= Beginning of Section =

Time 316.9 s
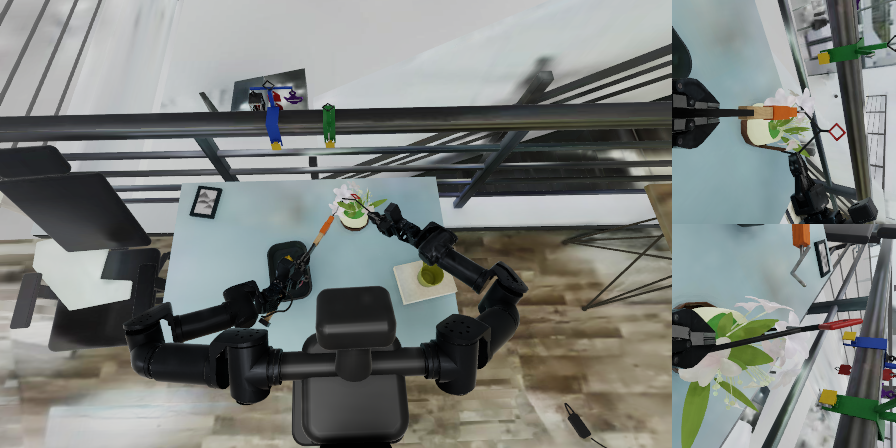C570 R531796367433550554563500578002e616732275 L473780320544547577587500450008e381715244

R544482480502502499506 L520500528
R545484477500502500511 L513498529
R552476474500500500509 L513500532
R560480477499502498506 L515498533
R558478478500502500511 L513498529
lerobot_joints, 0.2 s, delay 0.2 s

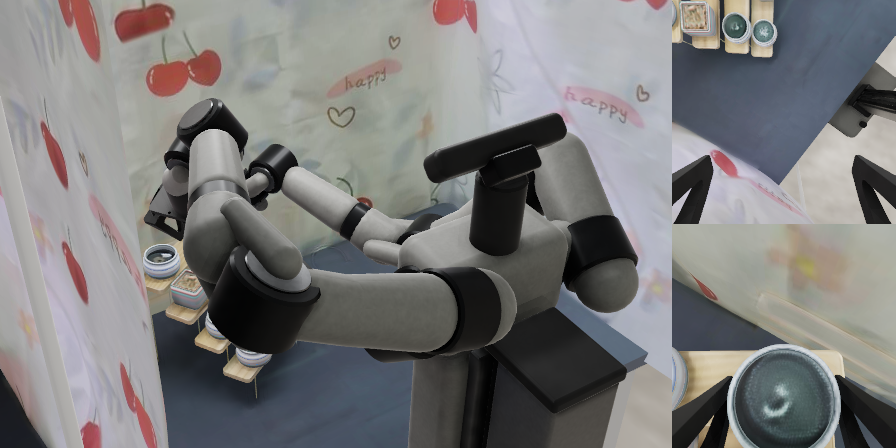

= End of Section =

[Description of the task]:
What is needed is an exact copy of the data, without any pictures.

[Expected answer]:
Time 316.9 s
C570 R531796367433550554563500578002e616732275 L473780320544547577587500450008e381715244

R544482480502502499506 L520500528
R545484477500502500511 L513498529
R552476474500500500509 L513500532
R560480477499502498506 L515498533
R558478478500502500511 L513498529
lerobot_joints, 0.2 s, delay 0.2 s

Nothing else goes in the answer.